If both your pH and alkalinity levels are low, just adding alkalinity will increase both, but make sure to adjust the pH if the alkalinity doesn’t bring it up to the desired level. If both your pH and alkalinity levels are high, use pH decreaser to bring it down back to the right level.
These two chemicals are extremely important in maintaining a balanced water chemistry in your hot tub. It’s important to keep a close eye on these levels by testing it frequently because the pH and alkalinity levels in a hot tub have a tendency to fluctuate a lot.
Calcium hardness (also referred to as total hardness) is a measure of the amount of dissolved calcium and magnesium in the hot tub water. The basic recommended range in a hot tub is between 200 and 400 parts per million. However, this can vary depending on the situation and several factors. For instance, the range can either go up or down depending on your hot tub’s finish. The chemicals you’re using to treat your hot tub water will also affect the calcium hardness level.

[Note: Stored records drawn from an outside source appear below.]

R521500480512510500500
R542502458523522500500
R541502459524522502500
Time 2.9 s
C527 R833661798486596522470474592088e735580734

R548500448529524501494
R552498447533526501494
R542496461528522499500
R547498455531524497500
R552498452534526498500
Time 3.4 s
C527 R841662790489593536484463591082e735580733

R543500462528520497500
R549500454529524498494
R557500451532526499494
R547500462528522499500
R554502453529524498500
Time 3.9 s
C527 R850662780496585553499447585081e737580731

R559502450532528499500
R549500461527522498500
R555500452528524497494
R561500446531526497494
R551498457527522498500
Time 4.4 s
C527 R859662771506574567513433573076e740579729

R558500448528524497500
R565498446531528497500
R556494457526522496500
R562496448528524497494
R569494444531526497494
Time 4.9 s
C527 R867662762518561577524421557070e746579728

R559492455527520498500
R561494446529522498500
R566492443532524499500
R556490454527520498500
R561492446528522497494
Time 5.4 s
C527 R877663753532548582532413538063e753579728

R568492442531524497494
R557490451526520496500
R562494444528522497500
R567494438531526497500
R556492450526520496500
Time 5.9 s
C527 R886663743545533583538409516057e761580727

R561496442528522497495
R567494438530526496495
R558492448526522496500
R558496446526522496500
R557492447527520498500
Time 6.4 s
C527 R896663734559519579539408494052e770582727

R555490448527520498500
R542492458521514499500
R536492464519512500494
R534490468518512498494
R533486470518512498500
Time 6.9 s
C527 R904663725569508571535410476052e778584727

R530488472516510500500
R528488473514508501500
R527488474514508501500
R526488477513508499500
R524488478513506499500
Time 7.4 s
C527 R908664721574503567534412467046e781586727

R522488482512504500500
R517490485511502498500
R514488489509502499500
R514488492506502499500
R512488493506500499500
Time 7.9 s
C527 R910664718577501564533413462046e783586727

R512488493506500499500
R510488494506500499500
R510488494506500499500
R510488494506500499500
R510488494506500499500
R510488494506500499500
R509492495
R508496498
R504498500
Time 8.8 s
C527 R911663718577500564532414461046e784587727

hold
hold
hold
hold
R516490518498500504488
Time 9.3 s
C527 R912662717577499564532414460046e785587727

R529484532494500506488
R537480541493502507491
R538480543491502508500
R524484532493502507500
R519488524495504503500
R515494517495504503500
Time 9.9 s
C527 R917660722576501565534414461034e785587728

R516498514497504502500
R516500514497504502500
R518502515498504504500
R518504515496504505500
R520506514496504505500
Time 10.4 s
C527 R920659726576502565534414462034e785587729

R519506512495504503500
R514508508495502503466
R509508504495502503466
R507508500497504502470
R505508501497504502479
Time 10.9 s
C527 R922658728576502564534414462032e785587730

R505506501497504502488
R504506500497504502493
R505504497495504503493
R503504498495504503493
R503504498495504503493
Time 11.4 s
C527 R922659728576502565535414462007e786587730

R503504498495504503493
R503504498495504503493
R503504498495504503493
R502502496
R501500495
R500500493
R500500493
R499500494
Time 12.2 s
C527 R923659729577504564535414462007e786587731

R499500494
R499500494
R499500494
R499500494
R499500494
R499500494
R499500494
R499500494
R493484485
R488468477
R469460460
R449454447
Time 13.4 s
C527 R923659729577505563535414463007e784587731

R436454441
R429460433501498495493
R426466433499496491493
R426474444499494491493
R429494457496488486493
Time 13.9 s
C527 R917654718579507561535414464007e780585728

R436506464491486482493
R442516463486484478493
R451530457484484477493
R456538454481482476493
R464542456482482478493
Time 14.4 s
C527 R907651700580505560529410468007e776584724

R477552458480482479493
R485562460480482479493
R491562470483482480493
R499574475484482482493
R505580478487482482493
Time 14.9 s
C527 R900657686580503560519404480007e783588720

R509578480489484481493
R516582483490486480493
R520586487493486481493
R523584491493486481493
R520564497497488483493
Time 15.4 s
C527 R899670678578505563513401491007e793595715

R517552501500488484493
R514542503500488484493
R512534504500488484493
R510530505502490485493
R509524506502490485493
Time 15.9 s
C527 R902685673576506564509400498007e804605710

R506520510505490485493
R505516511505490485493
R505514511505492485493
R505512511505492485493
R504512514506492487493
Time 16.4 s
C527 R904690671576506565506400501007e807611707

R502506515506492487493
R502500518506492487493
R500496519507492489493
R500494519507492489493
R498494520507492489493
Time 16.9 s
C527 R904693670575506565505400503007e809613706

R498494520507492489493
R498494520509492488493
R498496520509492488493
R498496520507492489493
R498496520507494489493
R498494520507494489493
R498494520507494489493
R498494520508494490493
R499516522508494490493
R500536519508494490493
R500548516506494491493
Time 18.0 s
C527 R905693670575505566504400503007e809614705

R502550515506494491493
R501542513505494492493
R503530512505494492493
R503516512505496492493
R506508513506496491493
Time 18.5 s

Another factor in determining hardness levels is water temperature. The colder the water, the more calcium is needed. Several problems may arise if your calcium hardness levels are too low or too high.
If your hot tub’s hardness level is low, you can experience plaster etching, equipment, jet and plumbing corrosion. If your total hardness is too high, the hot tub water may not be able to hold all the minerals, and calcium can fall out of solution, causing scale buildup and cloudy water.
Experts recommend that you test for total hardness at least once a month. It’s rather pretty easy and you can do this using test strips and kits which you can buy from your local pool supplies store. Doing so will protect your hot tub and prevent unnecessary expenses for repairs down the road.
Tips for Safe Hot Tub Chemical Handling
Just like any other chemical, hot tub chemicals need to be handled with care since improper handling and use of these chemicals can lead to injuries and other health hazards. Here are some important tips and considerations to keep in mind when dealing with hot tub chemicals.
- Although hot tub chemicals are generally safe and approved for use by the public, you should still consider wearing some form of protective clothing like gloves and protective eyewear to protect against splashes and a mask to protect against fumes. These needn’t be special or expensive. You can use any regular kitchen rubber gloves and a handkerchief wrapped around your nose and mouth when using these chemicals.
- Be sure to read the label on the box or bottle before using any type of hot tub chemicals and follow the instructions carefully.
- Never mix hot tub chemicals unless instructed to do so by the manufacturer or a hot tub technician.
- Be careful of using powdered hot tub chemicals when there is a strong wind blowing.
- Wash your hands thoroughly after using hot tub chemicals.
- Store hot tub chemicals in recommended storage areas, away from heat and moisture and keep them out of reach of children and animals.
Globo Surf Overview
Keeping your hot tub water balanced is one way of ensuring that it’s safe and always ready for use. As can be seen above, this really isn’t that difficult, and the more often you do it, the easier it becomes. In order to properly balance your hot tub’s water, you’ll need to have at least some basic knowledge about hot tub chemicals and hot tub chemistry. By applying such knowledge, you can now go ahead and enjoy soaking in your hot tub without having to worry about any dangers or health hazards that are usually caused by unsanitary and unbalanced hot tub water.